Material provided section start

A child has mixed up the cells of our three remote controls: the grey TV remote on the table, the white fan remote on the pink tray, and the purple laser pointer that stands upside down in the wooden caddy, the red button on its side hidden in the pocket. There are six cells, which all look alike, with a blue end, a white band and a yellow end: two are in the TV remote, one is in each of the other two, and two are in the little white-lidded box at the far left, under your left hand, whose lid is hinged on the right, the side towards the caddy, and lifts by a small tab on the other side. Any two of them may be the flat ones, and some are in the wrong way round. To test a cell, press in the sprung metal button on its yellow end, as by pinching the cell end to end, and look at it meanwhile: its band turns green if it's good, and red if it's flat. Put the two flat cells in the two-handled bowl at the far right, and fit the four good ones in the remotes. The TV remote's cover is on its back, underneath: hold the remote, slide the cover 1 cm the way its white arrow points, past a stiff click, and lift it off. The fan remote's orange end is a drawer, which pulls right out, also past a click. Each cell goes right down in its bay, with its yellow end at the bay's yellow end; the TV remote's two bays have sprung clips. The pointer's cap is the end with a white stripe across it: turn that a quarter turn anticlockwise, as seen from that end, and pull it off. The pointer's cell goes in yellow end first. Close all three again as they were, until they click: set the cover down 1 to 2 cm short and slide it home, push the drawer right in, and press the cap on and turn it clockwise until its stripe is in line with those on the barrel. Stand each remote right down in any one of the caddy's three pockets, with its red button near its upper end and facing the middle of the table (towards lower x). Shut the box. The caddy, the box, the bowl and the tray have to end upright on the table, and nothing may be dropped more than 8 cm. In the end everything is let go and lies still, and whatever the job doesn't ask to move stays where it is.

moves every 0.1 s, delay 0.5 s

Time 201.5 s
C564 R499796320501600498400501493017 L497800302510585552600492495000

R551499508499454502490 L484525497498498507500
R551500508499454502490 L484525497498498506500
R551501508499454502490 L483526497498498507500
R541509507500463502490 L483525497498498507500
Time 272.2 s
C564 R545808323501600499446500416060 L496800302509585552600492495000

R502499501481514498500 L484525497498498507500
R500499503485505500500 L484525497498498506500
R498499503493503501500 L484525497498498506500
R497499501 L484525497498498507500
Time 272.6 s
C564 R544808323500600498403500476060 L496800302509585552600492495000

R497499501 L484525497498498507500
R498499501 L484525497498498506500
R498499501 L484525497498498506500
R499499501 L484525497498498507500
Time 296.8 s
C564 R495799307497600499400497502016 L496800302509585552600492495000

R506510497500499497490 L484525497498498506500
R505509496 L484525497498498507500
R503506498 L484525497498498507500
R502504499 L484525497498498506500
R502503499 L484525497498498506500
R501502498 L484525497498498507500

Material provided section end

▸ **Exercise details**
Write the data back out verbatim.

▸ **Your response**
A child has mixed up the cells of our three remote controls: the grey TV remote on the table, the white fan remote on the pink tray, and the purple laser pointer that stands upside down in the wooden caddy, the red button on its side hidden in the pocket. There are six cells, which all look alike, with a blue end, a white band and a yellow end: two are in the TV remote, one is in each of the other two, and two are in the little white-lidded box at the far left, under your left hand, whose lid is hinged on the right, the side towards the caddy, and lifts by a small tab on the other side. Any two of them may be the flat ones, and some are in the wrong way round. To test a cell, press in the sprung metal button on its yellow end, as by pinching the cell end to end, and look at it meanwhile: its band turns green if it's good, and red if it's flat. Put the two flat cells in the two-handled bowl at the far right, and fit the four good ones in the remotes. The TV remote's cover is on its back, underneath: hold the remote, slide the cover 1 cm the way its white arrow points, past a stiff click, and lift it off. The fan remote's orange end is a drawer, which pulls right out, also past a click. Each cell goes right down in its bay, with its yellow end at the bay's yellow end; the TV remote's two bays have sprung clips. The pointer's cap is the end with a white stripe across it: turn that a quarter turn anticlockwise, as seen from that end, and pull it off. The pointer's cell goes in yellow end first. Close all three again as they were, until they click: set the cover down 1 to 2 cm short and slide it home, push the drawer right in, and press the cap on and turn it clockwise until its stripe is in line with those on the barrel. Stand each remote right down in any one of the caddy's three pockets, with its red button near its upper end and facing the middle of the table (towards lower x). Shut the box. The caddy, the box, the bowl and the tray have to end upright on the table, and nothing may be dropped more than 8 cm. In the end everything is let go and lies still, and whatever the job doesn't ask to move stays where it is.

moves every 0.1 s, delay 0.5 s

Time 201.5 s
C564 R499796320501600498400501493017 L497800302510585552600492495000

R551499508499454502490 L484525497498498507500
R551500508499454502490 L484525497498498506500
R551501508499454502490 L483526497498498507500
R541509507500463502490 L483525497498498507500
Time 272.2 s
C564 R545808323501600499446500416060 L496800302509585552600492495000

R502499501481514498500 L484525497498498507500
R500499503485505500500 L484525497498498506500
R498499503493503501500 L484525497498498506500
R497499501 L484525497498498507500
Time 272.6 s
C564 R544808323500600498403500476060 L496800302509585552600492495000

R497499501 L484525497498498507500
R498499501 L484525497498498506500
R498499501 L484525497498498506500
R499499501 L484525497498498507500
Time 296.8 s
C564 R495799307497600499400497502016 L496800302509585552600492495000

R506510497500499497490 L484525497498498506500
R505509496 L484525497498498507500
R503506498 L484525497498498507500
R502504499 L484525497498498506500
R502503499 L484525497498498506500
R501502498 L484525497498498507500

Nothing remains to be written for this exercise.